Тем же днём я достал форму из шкафа, попрощался с дядей Сэмом и вернулся в распоряжение части. Служить было тяжело, но жизнь дома оказалась ещё горше. Я знал себя. Понимал, что наступит момент, когда не стерплю и набью кому-нибудь морду. Потому что не все ребята были палачами, только лавры славы Уильяма Келли достались всем. Коротышка меня трибуналом пугал, а попал под него сам. Честь всей американской армии, гнида такая, запятнал.

Я прослужил до восемьдесят третьего. И следующие пятнадцать лет только об одном думал: «Как бы во Вьетнам вернуться?» Тянуло меня туда. Молодость там моя осталась, а вместе с ней вера, что есть такое место на карте, где встретят меня как героя, мой дом.

Отношения между странами оставались напряжёнными, и все входы во Вьетнам были для меня закрыты. «Ботинки американских солдат достаточно потоптали вьетнамскую землю», - сказал мне консул в посольстве и протянул листок с отказом.

А потом не иначе как сам Бог вмешался: президент вручил нам с Лоуренсом по кресту «За выдающиеся лётные заслуги». Жаль, Гленн не дожил! Мы ж мальчишку тогда узкоглазого спасли, за него нам по кресту и дали.

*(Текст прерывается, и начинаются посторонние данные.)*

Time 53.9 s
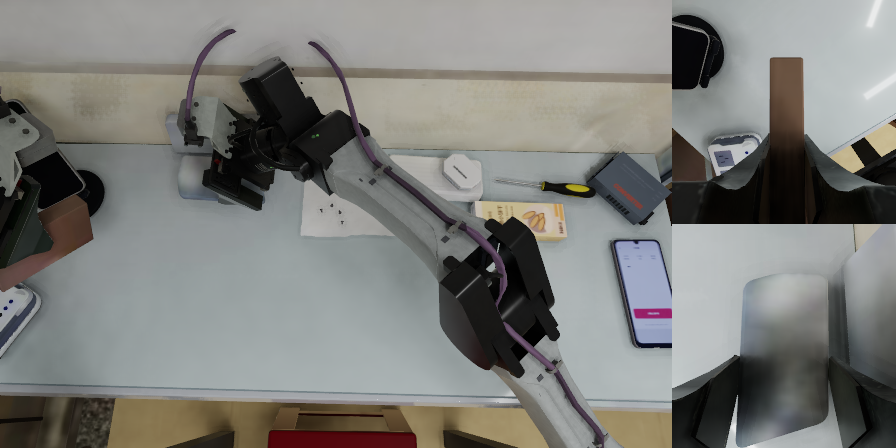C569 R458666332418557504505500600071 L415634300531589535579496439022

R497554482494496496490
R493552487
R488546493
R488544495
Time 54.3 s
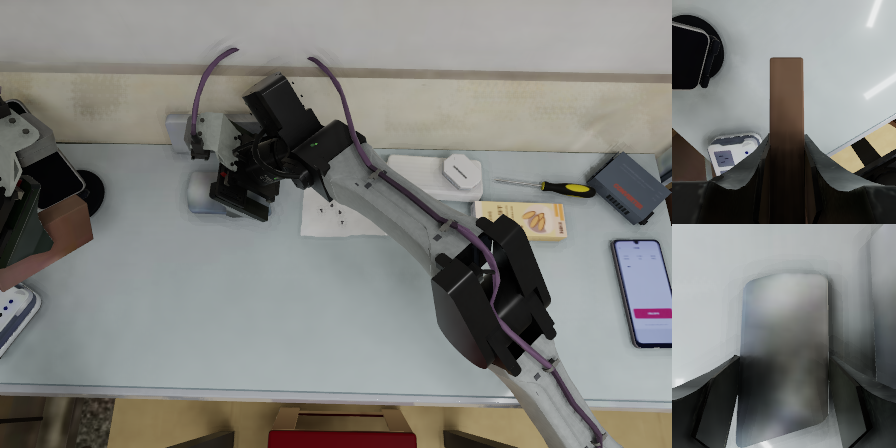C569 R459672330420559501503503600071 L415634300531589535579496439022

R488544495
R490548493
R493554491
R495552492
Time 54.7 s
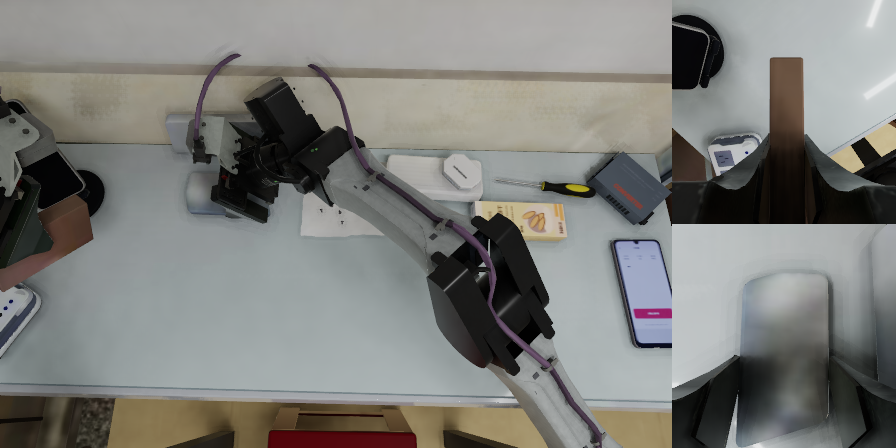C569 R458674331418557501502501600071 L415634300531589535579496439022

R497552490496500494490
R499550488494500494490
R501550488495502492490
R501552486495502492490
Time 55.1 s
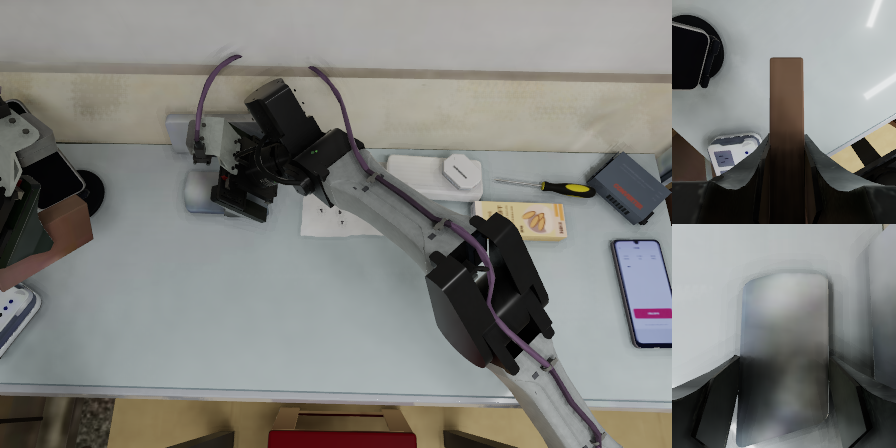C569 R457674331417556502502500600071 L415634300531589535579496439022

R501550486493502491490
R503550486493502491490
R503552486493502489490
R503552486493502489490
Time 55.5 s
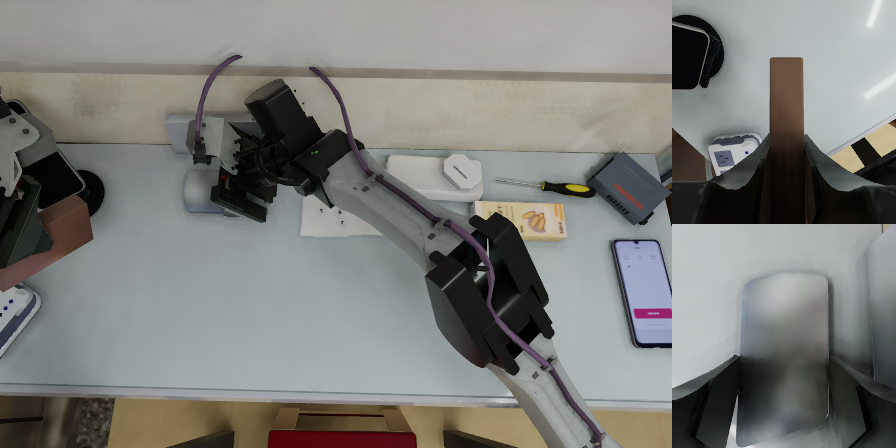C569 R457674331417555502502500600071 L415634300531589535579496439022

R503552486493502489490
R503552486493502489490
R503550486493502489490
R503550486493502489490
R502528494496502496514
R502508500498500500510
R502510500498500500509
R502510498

Я радовался на церемонии, как ребёнок. С крестом на груди двери Вьетнама открылись для меня снова. Полгода ушло на оформление нужных бумаг. Медкомиссию прошёл, прививки сделал. Заодно про болячку узнал, совсем нехорошую. Расстроился, конечно, но для себя решил: думать буду об этом после, когда вернусь.

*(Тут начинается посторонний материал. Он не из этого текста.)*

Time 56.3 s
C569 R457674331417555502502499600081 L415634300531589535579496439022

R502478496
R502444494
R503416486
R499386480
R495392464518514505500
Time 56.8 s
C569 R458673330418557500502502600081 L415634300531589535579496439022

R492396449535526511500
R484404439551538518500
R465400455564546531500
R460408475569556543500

Летели во Вьетнам вчетвером: я, Лоуренс, переводчик и репортёр. Страну ждала сенсация - через тридцать лет экипаж вертолёта ОН-23 возвращался в деревню Сонгми, чтобы встретиться со спасёнными жителями.

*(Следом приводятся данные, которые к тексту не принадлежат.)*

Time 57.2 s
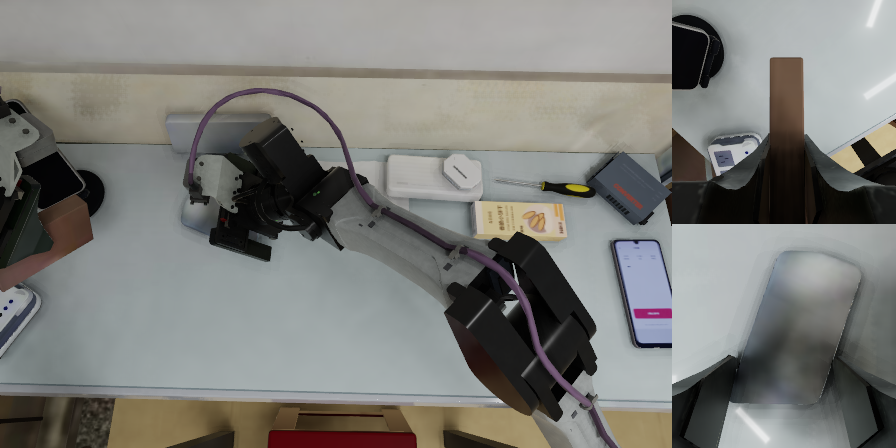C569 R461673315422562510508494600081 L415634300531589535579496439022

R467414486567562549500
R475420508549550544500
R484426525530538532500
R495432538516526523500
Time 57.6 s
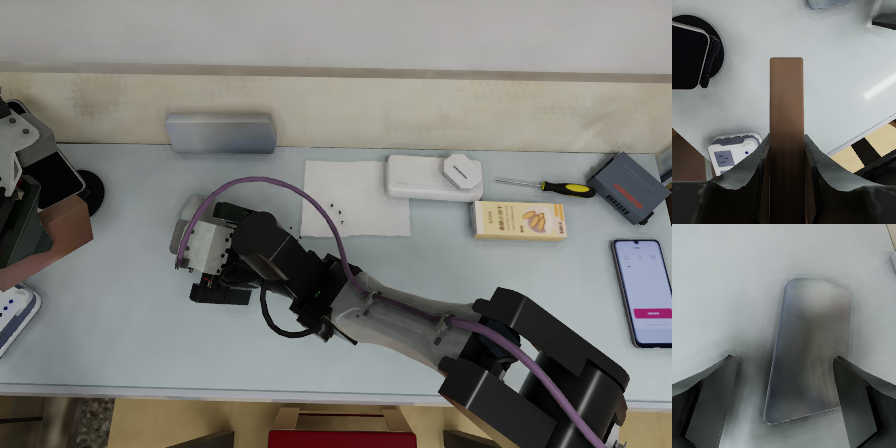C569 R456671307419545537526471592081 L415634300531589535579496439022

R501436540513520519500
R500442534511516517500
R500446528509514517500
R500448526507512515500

Мы с Лоуренсом всю дорогу до деревни молчали: боялись слова лишнего сказать, перед репортёром - особенно. Переживали. Но, когда из грузовика вывалились, ясно стало, что зря: в Сонгми нас встречали как героев.

Сложно выразить словами охватившие меня чувства. На колени опустился, сгрёб рукой горсть земли, пальцы сжал, а в голове только одна мысль крутится: «Господи, неужели я вернулся домой?!» Боялся себе верить, что душой к этой земле прикипел сильнее, чем к родине.